PBGEA Executive Director Stephen A. Antig said his group is awaiting the full details of the tariff elimination on Philippine bananas, particularly the schedule of commitments, to take the necessary steps that will allow them to take advantage of the FTA’s benefits.

“What our members want to know is when the tariff reduction would start and how big it is going to be every year. Nonetheless, we thank the DTI, especially Sec. Lopez, Undersecretary [Ceferino] Rodolfo, Assistant Secretary Allan Gepty, for not giving in their pursuit of tariff elimination,” Antig told the BusinessMirror on Tuesday.

“Hopefully, we can achieve the same feat [in our talks] with Japan,” he added.

Antig also gave credit to PBGEA for being steadfast in its efforts to lobby for the reduction or elimination of South Korean tariffs on Philippine bananas, which started during the Arroyo administration.

“The [elimination of tariffs] would definitely improve our market position in South Korea. We just hope that the farmers in South Korea would not lodge a protest against this measure,” Antig said.

“It will give us some breathing room against our competitors in South Korea. However, [the elimination of tariffs] will not totally solve our problems. Generally, the reduction of tariffs will benefit South Korean consumers and indirectly benefit our industry since we will be able to sell more bananas. We must take note that the South Korean market can only absorb so much.”

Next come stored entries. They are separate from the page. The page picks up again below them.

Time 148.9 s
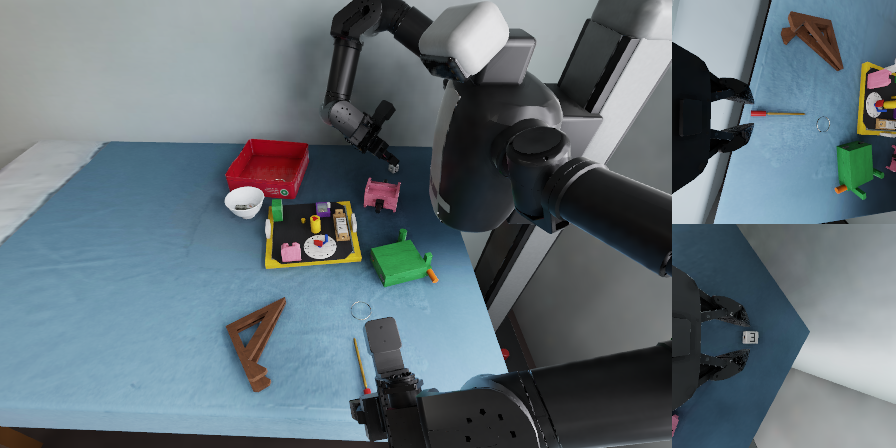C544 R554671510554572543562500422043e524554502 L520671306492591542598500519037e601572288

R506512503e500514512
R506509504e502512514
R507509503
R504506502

Antig said price remains as the single biggest factor that would influence South Korea’s buying decisions.

He also noted that Vietnam and Cambodia have been continuously increasing their share in the South Korean banana market.

The country’s banana exports to South Korea in January to August declined by 41.81 percent to 1.586 million metric tons (MMT) from last year’s 2.726 MMT. Value of shipments plunged by 37.7 percent year-on-year to $725.337 million, based on latest government data.